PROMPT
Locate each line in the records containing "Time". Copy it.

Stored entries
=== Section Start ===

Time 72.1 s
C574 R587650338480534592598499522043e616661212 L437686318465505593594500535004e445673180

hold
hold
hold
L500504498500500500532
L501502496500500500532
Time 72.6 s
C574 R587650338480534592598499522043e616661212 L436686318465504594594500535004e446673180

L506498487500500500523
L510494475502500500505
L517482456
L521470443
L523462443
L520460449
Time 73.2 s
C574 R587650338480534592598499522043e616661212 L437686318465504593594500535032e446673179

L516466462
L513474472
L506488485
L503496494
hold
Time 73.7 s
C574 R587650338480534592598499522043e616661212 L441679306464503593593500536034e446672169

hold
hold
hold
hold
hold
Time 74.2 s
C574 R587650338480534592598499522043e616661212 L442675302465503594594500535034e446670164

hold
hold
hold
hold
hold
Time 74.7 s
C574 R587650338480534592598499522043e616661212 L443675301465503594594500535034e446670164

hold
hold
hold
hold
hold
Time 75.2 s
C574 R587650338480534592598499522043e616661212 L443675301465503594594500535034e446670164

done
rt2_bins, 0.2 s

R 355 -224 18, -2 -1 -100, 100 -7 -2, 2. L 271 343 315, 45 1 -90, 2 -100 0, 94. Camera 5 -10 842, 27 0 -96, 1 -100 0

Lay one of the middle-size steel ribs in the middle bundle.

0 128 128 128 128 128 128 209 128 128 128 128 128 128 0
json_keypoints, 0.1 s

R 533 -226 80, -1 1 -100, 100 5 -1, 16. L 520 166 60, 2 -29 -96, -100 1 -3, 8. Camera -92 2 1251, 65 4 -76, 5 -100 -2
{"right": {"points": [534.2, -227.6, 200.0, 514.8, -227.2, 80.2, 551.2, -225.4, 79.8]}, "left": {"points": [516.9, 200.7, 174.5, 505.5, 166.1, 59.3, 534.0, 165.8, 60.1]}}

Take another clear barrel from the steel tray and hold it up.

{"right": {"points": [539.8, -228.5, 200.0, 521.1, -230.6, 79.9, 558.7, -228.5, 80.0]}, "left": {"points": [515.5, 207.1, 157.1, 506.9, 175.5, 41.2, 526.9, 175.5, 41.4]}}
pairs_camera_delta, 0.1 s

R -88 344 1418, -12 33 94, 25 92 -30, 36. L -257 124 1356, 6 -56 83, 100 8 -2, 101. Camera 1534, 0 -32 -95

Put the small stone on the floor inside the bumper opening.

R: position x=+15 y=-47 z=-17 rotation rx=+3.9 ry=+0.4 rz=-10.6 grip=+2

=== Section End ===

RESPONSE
Time 72.1 s
Time 72.6 s
Time 73.2 s
Time 73.7 s
Time 74.2 s
Time 74.7 s
Time 75.2 s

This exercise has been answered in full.